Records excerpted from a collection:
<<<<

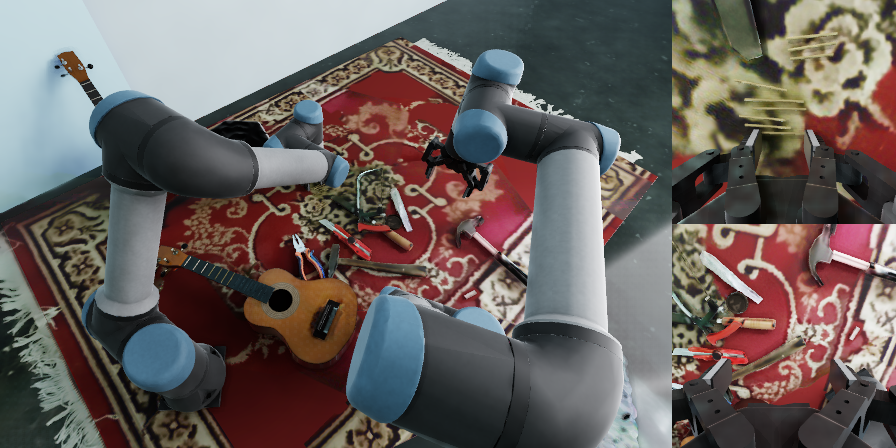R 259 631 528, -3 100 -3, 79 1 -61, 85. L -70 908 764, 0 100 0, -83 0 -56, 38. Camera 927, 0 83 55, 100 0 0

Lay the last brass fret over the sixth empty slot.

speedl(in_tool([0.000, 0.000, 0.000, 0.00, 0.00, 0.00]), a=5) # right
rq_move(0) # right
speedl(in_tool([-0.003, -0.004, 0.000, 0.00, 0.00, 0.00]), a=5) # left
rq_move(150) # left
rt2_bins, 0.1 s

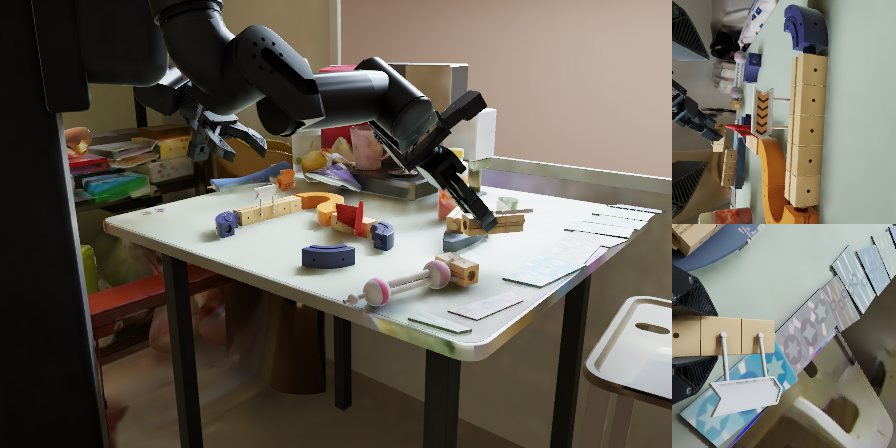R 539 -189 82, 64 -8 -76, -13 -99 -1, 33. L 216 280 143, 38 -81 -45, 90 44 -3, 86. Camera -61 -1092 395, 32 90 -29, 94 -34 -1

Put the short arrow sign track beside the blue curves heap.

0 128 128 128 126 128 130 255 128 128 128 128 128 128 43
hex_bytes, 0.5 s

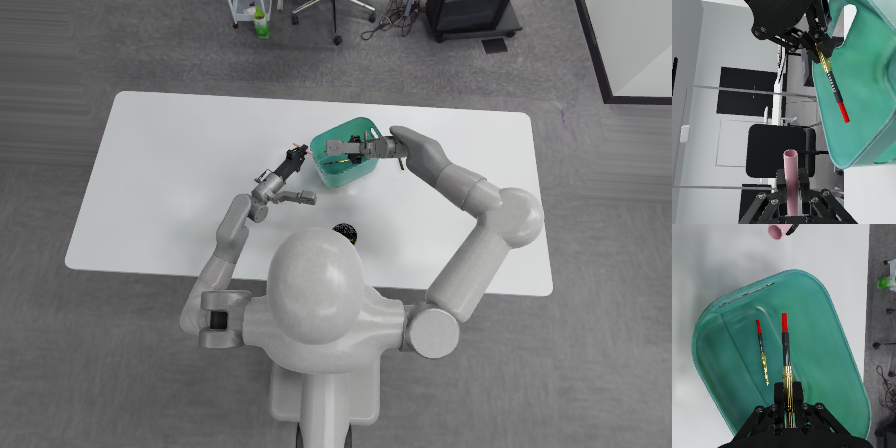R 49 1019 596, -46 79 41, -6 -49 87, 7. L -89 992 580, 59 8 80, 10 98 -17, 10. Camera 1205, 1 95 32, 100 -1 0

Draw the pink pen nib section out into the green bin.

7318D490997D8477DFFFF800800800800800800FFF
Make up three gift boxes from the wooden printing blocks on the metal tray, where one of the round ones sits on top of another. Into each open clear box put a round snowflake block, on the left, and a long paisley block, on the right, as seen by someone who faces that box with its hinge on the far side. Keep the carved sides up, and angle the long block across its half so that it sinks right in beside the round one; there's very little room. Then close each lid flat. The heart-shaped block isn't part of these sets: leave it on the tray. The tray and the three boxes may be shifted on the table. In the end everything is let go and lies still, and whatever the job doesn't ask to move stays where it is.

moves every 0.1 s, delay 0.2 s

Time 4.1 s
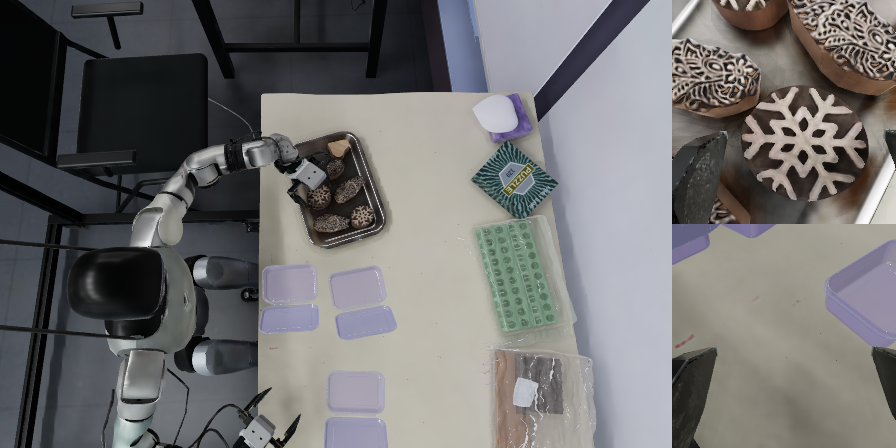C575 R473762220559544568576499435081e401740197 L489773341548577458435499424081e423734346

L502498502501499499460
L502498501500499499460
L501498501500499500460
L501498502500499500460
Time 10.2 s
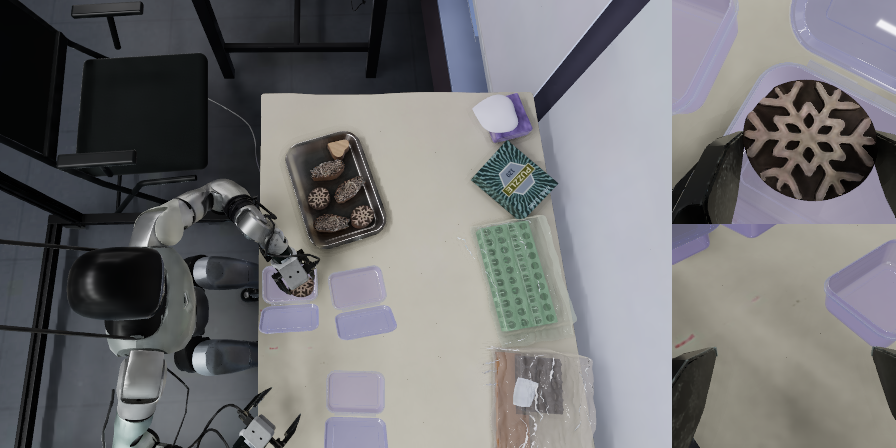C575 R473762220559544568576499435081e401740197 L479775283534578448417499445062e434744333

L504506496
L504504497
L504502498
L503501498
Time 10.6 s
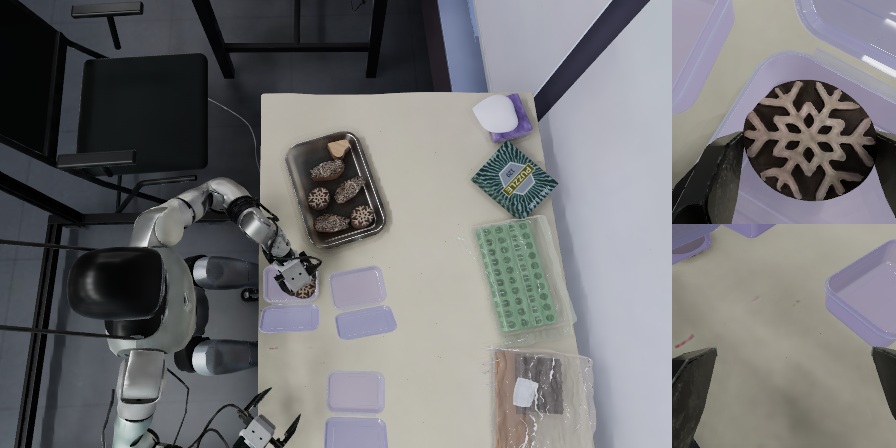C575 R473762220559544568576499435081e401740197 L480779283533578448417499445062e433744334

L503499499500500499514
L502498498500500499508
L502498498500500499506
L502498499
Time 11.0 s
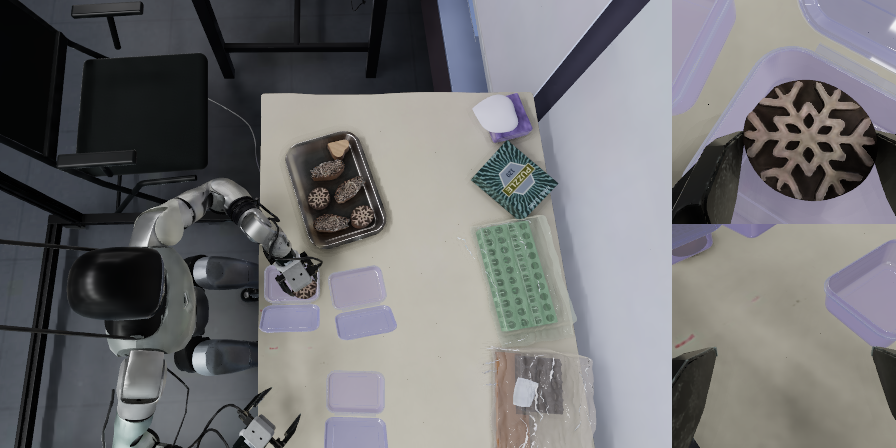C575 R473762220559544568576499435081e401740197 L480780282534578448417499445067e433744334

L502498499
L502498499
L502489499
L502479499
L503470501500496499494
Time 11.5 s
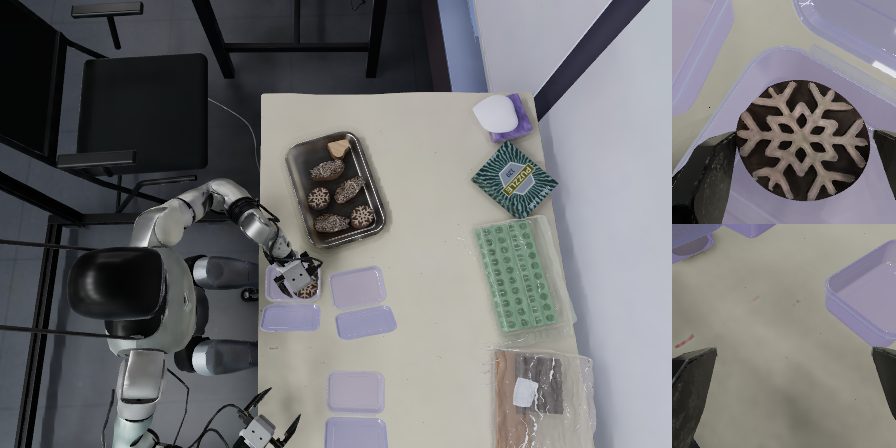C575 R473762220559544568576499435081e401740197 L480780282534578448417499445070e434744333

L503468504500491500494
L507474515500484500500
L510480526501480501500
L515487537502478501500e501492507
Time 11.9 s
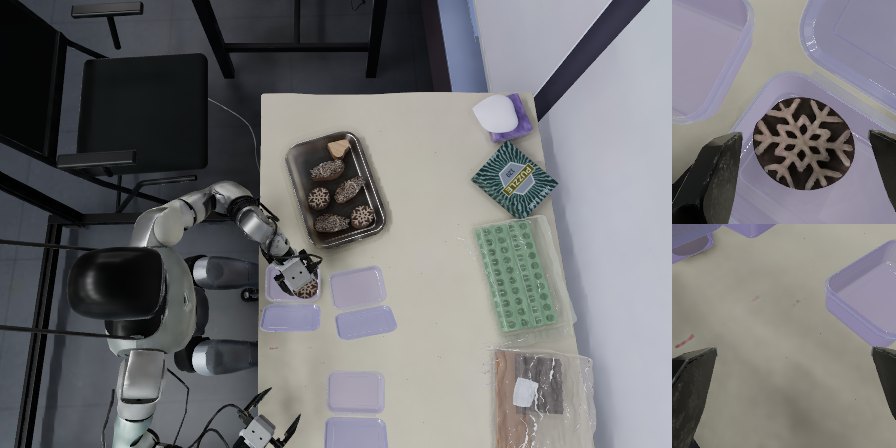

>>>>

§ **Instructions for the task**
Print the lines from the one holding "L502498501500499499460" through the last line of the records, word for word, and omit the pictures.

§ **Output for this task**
L502498501500499499460
L501498501500499500460
L501498502500499500460
Time 10.2 s
C575 R473762220559544568576499435081e401740197 L479775283534578448417499445062e434744333

L504506496
L504504497
L504502498
L503501498
Time 10.6 s
C575 R473762220559544568576499435081e401740197 L480779283533578448417499445062e433744334

L503499499500500499514
L502498498500500499508
L502498498500500499506
L502498499
Time 11.0 s
C575 R473762220559544568576499435081e401740197 L480780282534578448417499445067e433744334

L502498499
L502498499
L502489499
L502479499
L503470501500496499494
Time 11.5 s
C575 R473762220559544568576499435081e401740197 L480780282534578448417499445070e434744333

L503468504500491500494
L507474515500484500500
L510480526501480501500
L515487537502478501500e501492507
Time 11.9 s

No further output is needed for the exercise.